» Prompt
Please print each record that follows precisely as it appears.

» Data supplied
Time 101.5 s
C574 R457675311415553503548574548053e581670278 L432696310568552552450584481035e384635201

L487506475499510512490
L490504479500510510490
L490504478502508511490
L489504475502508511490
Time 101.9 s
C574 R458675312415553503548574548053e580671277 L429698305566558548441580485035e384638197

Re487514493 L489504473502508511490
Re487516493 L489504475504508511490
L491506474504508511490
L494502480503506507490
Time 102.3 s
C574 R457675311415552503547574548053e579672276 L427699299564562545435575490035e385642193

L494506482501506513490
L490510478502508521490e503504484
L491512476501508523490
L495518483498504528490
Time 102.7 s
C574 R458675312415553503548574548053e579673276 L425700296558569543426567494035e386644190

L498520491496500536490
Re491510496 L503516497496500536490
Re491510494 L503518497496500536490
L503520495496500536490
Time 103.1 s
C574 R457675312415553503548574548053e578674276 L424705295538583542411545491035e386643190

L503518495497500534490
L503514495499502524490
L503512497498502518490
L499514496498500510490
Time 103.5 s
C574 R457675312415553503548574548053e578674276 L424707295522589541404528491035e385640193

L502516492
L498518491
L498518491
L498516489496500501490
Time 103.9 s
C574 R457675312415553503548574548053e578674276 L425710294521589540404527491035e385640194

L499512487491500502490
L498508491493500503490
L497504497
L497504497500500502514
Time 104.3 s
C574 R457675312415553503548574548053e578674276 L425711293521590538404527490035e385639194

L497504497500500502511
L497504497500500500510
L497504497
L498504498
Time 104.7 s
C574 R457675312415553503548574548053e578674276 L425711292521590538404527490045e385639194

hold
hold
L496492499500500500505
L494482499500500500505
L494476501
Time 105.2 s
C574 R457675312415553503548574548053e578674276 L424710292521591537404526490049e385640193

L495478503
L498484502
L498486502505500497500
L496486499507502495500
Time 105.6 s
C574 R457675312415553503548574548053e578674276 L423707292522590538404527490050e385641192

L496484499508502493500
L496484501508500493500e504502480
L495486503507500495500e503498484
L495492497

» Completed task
Time 101.5 s
C574 R457675311415553503548574548053e581670278 L432696310568552552450584481035e384635201

L487506475499510512490
L490504479500510510490
L490504478502508511490
L489504475502508511490
Time 101.9 s
C574 R458675312415553503548574548053e580671277 L429698305566558548441580485035e384638197

Re487514493 L489504473502508511490
Re487516493 L489504475504508511490
L491506474504508511490
L494502480503506507490
Time 102.3 s
C574 R457675311415552503547574548053e579672276 L427699299564562545435575490035e385642193

L494506482501506513490
L490510478502508521490e503504484
L491512476501508523490
L495518483498504528490
Time 102.7 s
C574 R458675312415553503548574548053e579673276 L425700296558569543426567494035e386644190

L498520491496500536490
Re491510496 L503516497496500536490
Re491510494 L503518497496500536490
L503520495496500536490
Time 103.1 s
C574 R457675312415553503548574548053e578674276 L424705295538583542411545491035e386643190

L503518495497500534490
L503514495499502524490
L503512497498502518490
L499514496498500510490
Time 103.5 s
C574 R457675312415553503548574548053e578674276 L424707295522589541404528491035e385640193

L502516492
L498518491
L498518491
L498516489496500501490
Time 103.9 s
C574 R457675312415553503548574548053e578674276 L425710294521589540404527491035e385640194

L499512487491500502490
L498508491493500503490
L497504497
L497504497500500502514
Time 104.3 s
C574 R457675312415553503548574548053e578674276 L425711293521590538404527490035e385639194

L497504497500500502511
L497504497500500500510
L497504497
L498504498
Time 104.7 s
C574 R457675312415553503548574548053e578674276 L425711292521590538404527490045e385639194

hold
hold
L496492499500500500505
L494482499500500500505
L494476501
Time 105.2 s
C574 R457675312415553503548574548053e578674276 L424710292521591537404526490049e385640193

L495478503
L498484502
L498486502505500497500
L496486499507502495500
Time 105.6 s
C574 R457675312415553503548574548053e578674276 L423707292522590538404527490050e385641192

L496484499508502493500
L496484501508500493500e504502480
L495486503507500495500e503498484
L495492497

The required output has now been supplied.